As technology increases and trading innovation continues, the world is seeing an expansion in the types of trading instruments that can be used. Even seemingly separate markets are attempting to steal each other’s market share. For example, a person no longer needs to buy gold physically or even from a futures contract, they can simply buy an exchange traded fund (ETF) to participate in the movement of gold prices. Considering that similar scenarios are possible with currencies, commodities, stocks and other investments, traders can fine tune how they trade and tailor it more to their individual circumstances.

TUTORIAL: Trading Systems

Markets, Markets, Markets
Depending on education and experience, a person may not even be totally aware of the investments or trading vehicles that are accessible with a click of the mouse. Even while avoiding abstract and illiquid markets, traders can find trades within many different markets:

Stock Market: This well known market simply involves buying/shorting shares of a company.
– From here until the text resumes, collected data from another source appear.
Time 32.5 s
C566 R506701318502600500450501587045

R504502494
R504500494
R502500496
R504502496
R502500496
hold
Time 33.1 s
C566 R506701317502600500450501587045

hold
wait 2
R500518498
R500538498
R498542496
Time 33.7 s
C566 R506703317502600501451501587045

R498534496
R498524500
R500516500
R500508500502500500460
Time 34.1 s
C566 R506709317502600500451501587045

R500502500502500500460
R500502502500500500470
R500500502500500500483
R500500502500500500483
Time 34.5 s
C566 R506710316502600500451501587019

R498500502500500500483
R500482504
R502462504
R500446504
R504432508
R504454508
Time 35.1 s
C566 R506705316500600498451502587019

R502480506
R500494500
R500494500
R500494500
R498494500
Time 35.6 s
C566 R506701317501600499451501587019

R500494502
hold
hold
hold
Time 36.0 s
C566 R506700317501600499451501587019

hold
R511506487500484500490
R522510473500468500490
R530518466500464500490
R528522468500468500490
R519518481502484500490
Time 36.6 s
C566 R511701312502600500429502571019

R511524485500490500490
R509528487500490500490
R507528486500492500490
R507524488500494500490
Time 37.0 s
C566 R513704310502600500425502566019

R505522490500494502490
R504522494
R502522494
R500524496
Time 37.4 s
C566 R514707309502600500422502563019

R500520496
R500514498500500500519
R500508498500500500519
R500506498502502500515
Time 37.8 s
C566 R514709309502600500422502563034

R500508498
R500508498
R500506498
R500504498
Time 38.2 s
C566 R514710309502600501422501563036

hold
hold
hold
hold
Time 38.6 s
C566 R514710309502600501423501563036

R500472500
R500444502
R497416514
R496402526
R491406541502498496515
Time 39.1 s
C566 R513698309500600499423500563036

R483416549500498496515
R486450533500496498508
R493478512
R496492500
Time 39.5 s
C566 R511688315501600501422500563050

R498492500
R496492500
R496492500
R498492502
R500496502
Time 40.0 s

ETF Market: Funds representing all sorts of sectors, industries, currencies and commodities. Trading similar to stocks, these funds can be bought and sold rapidly or held long term.

Forex Market: The largest market in the world. The forex market facilitates the exchange of one currency for another currency. Currencies are always traded in pairs, with many potential combinations available, but only some of which are very liquid.

Options Market: A market which allows participants to undertake positions in the derivative of an asset. Therefore, the option is not ownership of an underlying asset (though rights and obligations exist), but the option price (along with other inputs) fluctuates with the value (or lack of) that the underlying asset is providing.

Contract for Difference (CFD): A hybrid of the stock, forex and options market that allows participants to place trades in a derivative product based on an underlying asset. Generally the CFD does not have an expiry date, premium or commission (see broker’s terms and conditions), but does require the participant generally pay a larger bid/ask spread than what would be seen in the actual physical market for a product. (To learn more about CFDs, see Instead of Stocks, Trade A CFD.)

While there are other markets, these markets are all now easily accessible from home to just about anyone with an internet connection. Each market offers different advantages and disadvantages. Because of this many traders may decide to trade only one market because they feel it suits one aspect of their life or they lack knowledge of available markets. This could mean that traders are not taking advantage of the correct market given their trading style.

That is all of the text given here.